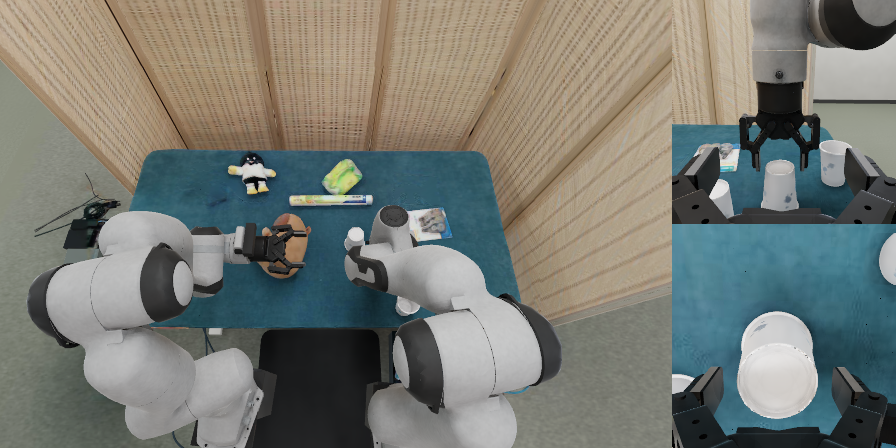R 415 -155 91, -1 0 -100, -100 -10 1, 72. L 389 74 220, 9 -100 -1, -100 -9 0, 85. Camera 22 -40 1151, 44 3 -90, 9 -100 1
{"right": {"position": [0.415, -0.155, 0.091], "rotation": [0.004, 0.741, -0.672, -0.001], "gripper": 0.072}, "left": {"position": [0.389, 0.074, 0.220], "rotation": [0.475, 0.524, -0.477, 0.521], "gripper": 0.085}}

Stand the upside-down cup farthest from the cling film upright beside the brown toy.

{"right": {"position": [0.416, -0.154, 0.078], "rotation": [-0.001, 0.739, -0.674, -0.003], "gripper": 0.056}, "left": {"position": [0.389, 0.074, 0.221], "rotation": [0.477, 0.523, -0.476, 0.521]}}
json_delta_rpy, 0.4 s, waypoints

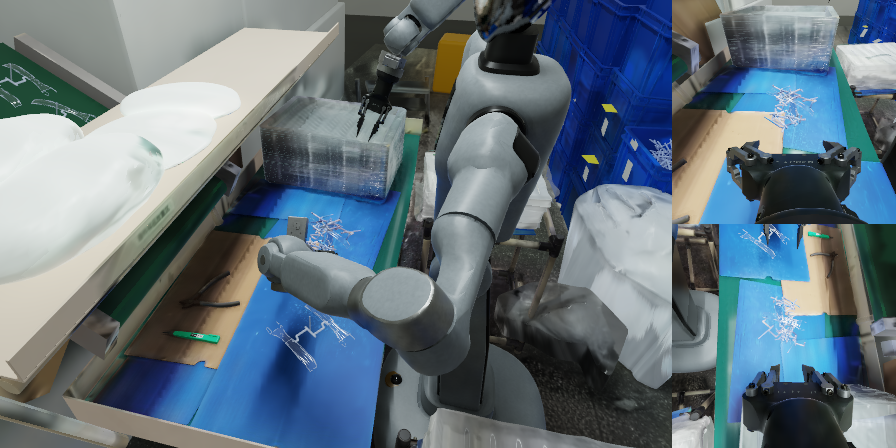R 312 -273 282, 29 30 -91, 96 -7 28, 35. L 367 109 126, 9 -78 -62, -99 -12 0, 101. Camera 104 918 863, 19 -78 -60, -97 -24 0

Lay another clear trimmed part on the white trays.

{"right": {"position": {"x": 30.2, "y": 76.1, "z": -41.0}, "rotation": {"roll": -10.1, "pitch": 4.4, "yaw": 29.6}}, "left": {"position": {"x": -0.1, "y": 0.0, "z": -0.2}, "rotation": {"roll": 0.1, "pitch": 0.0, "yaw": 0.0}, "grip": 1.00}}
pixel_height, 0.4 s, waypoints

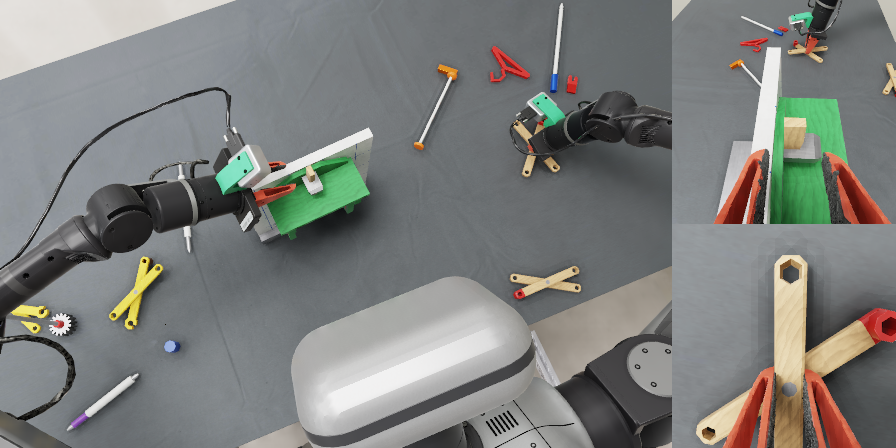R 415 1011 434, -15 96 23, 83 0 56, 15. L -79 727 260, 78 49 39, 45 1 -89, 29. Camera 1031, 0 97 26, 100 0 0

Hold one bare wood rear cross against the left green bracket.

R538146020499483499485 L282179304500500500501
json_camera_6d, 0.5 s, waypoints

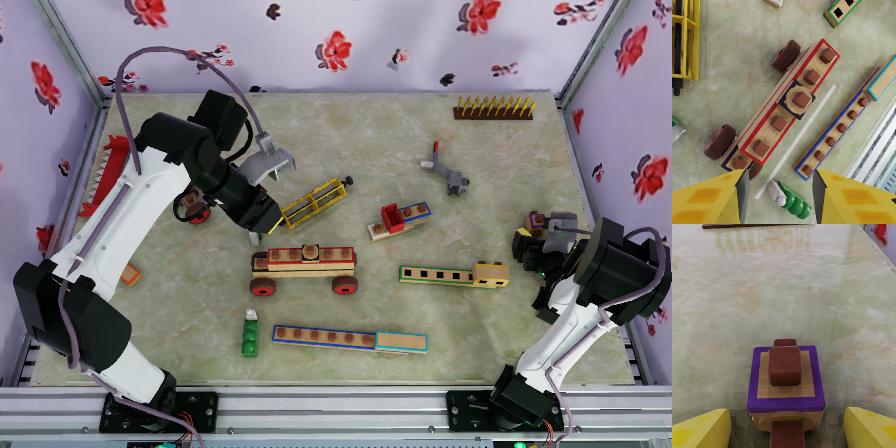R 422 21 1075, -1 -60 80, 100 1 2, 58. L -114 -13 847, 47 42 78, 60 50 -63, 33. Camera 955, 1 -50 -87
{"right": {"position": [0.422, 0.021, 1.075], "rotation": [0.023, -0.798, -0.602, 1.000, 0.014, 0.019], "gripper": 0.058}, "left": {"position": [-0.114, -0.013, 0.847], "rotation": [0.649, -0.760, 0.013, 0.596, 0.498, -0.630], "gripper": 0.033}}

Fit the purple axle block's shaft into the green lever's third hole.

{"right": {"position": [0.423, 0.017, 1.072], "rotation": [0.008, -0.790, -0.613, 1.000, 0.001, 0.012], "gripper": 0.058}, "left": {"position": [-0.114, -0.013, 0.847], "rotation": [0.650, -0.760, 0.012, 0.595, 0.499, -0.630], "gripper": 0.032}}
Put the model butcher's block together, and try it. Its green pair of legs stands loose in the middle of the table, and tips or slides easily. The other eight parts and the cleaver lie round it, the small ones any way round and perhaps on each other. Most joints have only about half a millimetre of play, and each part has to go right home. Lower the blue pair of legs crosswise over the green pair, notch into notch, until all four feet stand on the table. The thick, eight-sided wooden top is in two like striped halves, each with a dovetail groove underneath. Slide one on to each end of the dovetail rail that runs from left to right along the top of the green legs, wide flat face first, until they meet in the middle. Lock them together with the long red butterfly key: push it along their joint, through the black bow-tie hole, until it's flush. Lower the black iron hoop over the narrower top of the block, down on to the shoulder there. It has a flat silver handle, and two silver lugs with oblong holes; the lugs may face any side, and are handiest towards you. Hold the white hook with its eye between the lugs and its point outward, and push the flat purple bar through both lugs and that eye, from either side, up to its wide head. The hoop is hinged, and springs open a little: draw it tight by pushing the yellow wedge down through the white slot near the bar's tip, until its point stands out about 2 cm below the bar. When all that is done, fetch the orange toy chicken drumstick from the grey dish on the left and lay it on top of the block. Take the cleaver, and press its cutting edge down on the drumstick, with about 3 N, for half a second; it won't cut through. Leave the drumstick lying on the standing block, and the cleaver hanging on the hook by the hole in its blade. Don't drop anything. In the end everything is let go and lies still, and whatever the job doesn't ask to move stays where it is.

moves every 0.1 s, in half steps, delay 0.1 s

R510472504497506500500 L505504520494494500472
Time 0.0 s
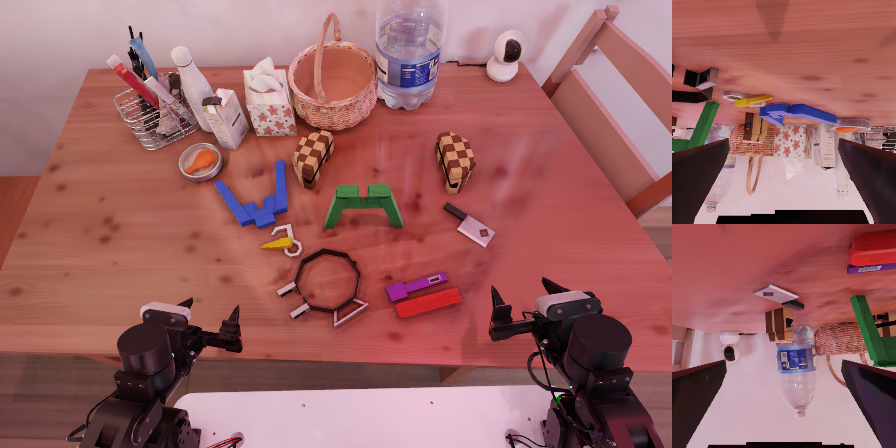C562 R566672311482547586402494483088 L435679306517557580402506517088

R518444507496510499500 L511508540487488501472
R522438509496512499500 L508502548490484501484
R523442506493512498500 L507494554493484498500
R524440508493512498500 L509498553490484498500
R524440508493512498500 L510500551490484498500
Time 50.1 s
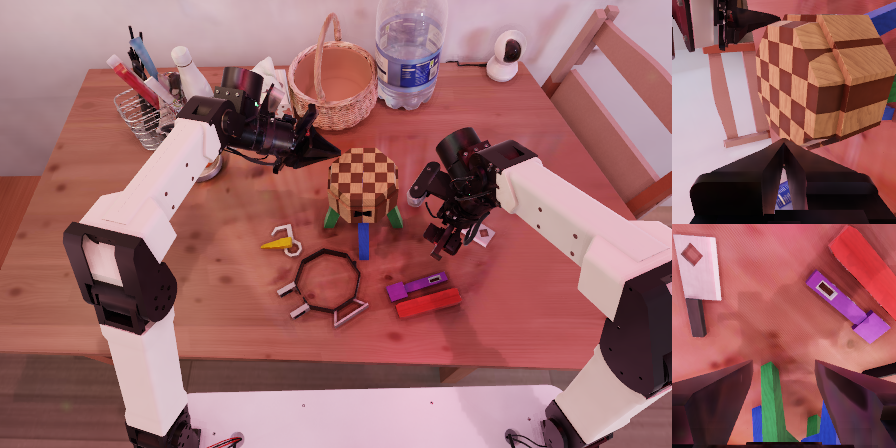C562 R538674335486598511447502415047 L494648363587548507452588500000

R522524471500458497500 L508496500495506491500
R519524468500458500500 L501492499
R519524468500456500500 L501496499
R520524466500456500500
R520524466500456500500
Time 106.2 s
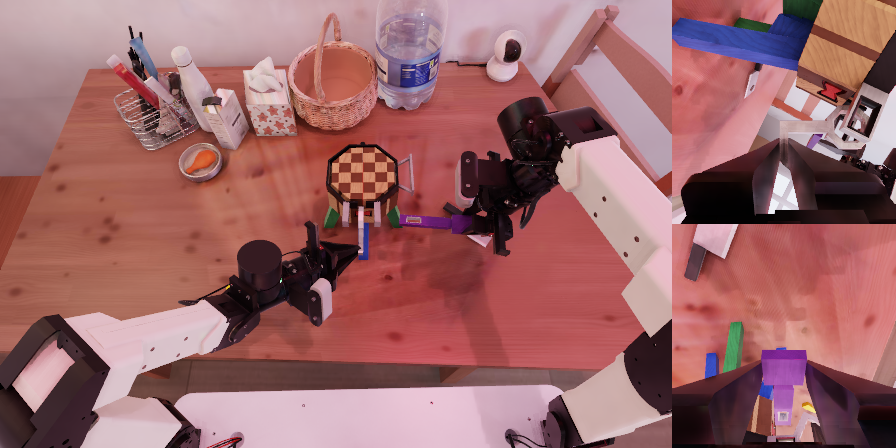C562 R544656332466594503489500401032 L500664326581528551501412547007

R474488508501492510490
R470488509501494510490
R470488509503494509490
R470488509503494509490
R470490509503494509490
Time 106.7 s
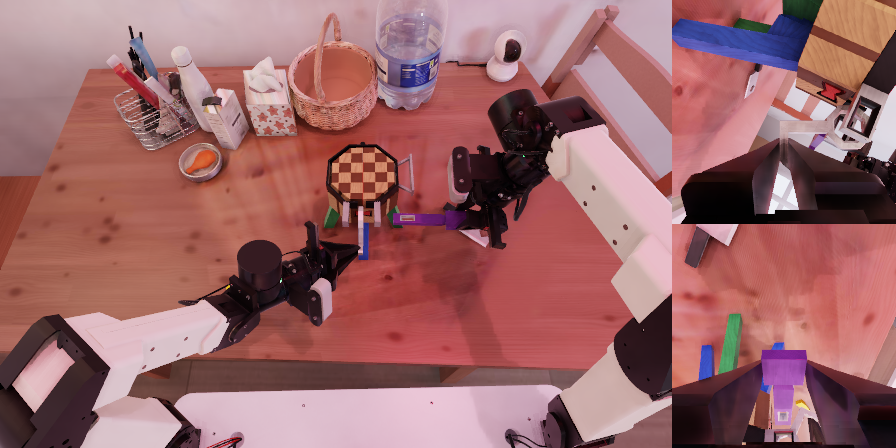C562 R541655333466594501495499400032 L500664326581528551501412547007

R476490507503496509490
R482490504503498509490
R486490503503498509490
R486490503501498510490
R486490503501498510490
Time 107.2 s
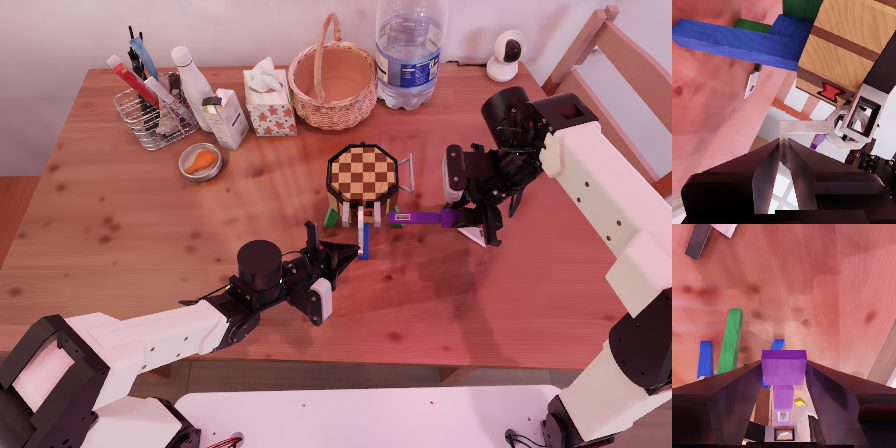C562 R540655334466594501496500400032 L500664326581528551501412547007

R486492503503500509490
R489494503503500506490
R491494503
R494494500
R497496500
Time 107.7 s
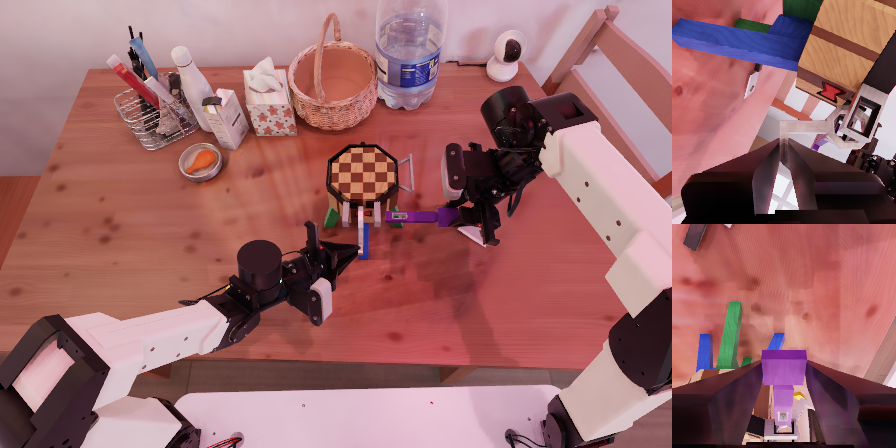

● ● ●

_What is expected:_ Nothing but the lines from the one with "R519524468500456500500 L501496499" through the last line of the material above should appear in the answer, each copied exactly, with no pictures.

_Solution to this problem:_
R519524468500456500500 L501496499
R520524466500456500500
R520524466500456500500
Time 106.2 s
C562 R544656332466594503489500401032 L500664326581528551501412547007

R474488508501492510490
R470488509501494510490
R470488509503494509490
R470488509503494509490
R470490509503494509490
Time 106.7 s
C562 R541655333466594501495499400032 L500664326581528551501412547007

R476490507503496509490
R482490504503498509490
R486490503503498509490
R486490503501498510490
R486490503501498510490
Time 107.2 s
C562 R540655334466594501496500400032 L500664326581528551501412547007

R486492503503500509490
R489494503503500506490
R491494503
R494494500
R497496500
Time 107.7 s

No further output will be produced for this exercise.